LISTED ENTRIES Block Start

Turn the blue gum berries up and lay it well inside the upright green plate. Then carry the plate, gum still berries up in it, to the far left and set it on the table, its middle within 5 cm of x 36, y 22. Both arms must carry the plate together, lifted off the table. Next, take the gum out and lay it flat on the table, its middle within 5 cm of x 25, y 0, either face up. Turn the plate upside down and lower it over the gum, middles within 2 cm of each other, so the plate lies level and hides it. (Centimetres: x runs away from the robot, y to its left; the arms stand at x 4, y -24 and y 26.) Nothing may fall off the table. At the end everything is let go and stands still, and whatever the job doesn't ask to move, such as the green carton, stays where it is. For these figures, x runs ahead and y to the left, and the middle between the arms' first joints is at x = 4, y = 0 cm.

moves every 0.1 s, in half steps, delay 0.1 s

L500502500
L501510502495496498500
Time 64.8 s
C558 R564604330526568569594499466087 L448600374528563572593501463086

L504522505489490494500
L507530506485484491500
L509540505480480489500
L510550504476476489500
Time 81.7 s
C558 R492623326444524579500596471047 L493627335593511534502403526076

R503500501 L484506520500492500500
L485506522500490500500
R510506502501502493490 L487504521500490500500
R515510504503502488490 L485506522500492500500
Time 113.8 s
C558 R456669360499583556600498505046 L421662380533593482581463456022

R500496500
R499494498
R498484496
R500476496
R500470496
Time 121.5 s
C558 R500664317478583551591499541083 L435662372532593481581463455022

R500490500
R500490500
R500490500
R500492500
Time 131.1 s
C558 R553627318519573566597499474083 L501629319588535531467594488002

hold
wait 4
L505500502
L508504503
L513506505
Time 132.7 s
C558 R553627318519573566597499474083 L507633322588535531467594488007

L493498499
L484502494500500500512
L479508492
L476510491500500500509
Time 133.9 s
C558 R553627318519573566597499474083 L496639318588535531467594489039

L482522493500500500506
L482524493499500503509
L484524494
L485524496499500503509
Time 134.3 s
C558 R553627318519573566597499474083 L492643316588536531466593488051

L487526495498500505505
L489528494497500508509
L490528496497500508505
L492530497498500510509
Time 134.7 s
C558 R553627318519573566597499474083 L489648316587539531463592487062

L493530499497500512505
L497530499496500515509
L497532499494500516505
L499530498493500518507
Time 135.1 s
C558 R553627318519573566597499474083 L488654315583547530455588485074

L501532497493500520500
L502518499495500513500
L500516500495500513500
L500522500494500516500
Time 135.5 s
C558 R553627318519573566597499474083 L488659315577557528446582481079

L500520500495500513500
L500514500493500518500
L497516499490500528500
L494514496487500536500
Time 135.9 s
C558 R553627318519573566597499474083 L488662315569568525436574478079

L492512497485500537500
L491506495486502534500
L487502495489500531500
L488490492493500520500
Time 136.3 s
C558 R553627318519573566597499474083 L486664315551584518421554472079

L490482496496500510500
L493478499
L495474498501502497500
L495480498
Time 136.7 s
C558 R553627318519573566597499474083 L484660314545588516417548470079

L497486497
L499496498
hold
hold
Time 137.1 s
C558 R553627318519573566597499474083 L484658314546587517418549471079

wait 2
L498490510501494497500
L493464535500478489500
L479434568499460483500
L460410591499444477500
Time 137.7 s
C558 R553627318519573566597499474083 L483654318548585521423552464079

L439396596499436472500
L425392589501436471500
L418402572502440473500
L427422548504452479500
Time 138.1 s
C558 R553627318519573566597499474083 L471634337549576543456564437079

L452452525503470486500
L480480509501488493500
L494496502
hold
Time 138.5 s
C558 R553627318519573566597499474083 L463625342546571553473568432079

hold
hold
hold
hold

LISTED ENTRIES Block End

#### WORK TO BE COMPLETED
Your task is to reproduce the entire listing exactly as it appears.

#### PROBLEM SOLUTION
Turn the blue gum berries up and lay it well inside the upright green plate. Then carry the plate, gum still berries up in it, to the far left and set it on the table, its middle within 5 cm of x 36, y 22. Both arms must carry the plate together, lifted off the table. Next, take the gum out and lay it flat on the table, its middle within 5 cm of x 25, y 0, either face up. Turn the plate upside down and lower it over the gum, middles within 2 cm of each other, so the plate lies level and hides it. (Centimetres: x runs away from the robot, y to its left; the arms stand at x 4, y -24 and y 26.) Nothing may fall off the table. At the end everything is let go and stands still, and whatever the job doesn't ask to move, such as the green carton, stays where it is. For these figures, x runs ahead and y to the left, and the middle between the arms' first joints is at x = 4, y = 0 cm.

moves every 0.1 s, in half steps, delay 0.1 s

L500502500
L501510502495496498500
Time 64.8 s
C558 R564604330526568569594499466087 L448600374528563572593501463086

L504522505489490494500
L507530506485484491500
L509540505480480489500
L510550504476476489500
Time 81.7 s
C558 R492623326444524579500596471047 L493627335593511534502403526076

R503500501 L484506520500492500500
L485506522500490500500
R510506502501502493490 L487504521500490500500
R515510504503502488490 L485506522500492500500
Time 113.8 s
C558 R456669360499583556600498505046 L421662380533593482581463456022

R500496500
R499494498
R498484496
R500476496
R500470496
Time 121.5 s
C558 R500664317478583551591499541083 L435662372532593481581463455022

R500490500
R500490500
R500490500
R500492500
Time 131.1 s
C558 R553627318519573566597499474083 L501629319588535531467594488002

hold
wait 4
L505500502
L508504503
L513506505
Time 132.7 s
C558 R553627318519573566597499474083 L507633322588535531467594488007

L493498499
L484502494500500500512
L479508492
L476510491500500500509
Time 133.9 s
C558 R553627318519573566597499474083 L496639318588535531467594489039

L482522493500500500506
L482524493499500503509
L484524494
L485524496499500503509
Time 134.3 s
C558 R553627318519573566597499474083 L492643316588536531466593488051

L487526495498500505505
L489528494497500508509
L490528496497500508505
L492530497498500510509
Time 134.7 s
C558 R553627318519573566597499474083 L489648316587539531463592487062

L493530499497500512505
L497530499496500515509
L497532499494500516505
L499530498493500518507
Time 135.1 s
C558 R553627318519573566597499474083 L488654315583547530455588485074

L501532497493500520500
L502518499495500513500
L500516500495500513500
L500522500494500516500
Time 135.5 s
C558 R553627318519573566597499474083 L488659315577557528446582481079

L500520500495500513500
L500514500493500518500
L497516499490500528500
L494514496487500536500
Time 135.9 s
C558 R553627318519573566597499474083 L488662315569568525436574478079

L492512497485500537500
L491506495486502534500
L487502495489500531500
L488490492493500520500
Time 136.3 s
C558 R553627318519573566597499474083 L486664315551584518421554472079

L490482496496500510500
L493478499
L495474498501502497500
L495480498
Time 136.7 s
C558 R553627318519573566597499474083 L484660314545588516417548470079

L497486497
L499496498
hold
hold
Time 137.1 s
C558 R553627318519573566597499474083 L484658314546587517418549471079

wait 2
L498490510501494497500
L493464535500478489500
L479434568499460483500
L460410591499444477500
Time 137.7 s
C558 R553627318519573566597499474083 L483654318548585521423552464079

L439396596499436472500
L425392589501436471500
L418402572502440473500
L427422548504452479500
Time 138.1 s
C558 R553627318519573566597499474083 L471634337549576543456564437079

L452452525503470486500
L480480509501488493500
L494496502
hold
Time 138.5 s
C558 R553627318519573566597499474083 L463625342546571553473568432079

hold
hold
hold
hold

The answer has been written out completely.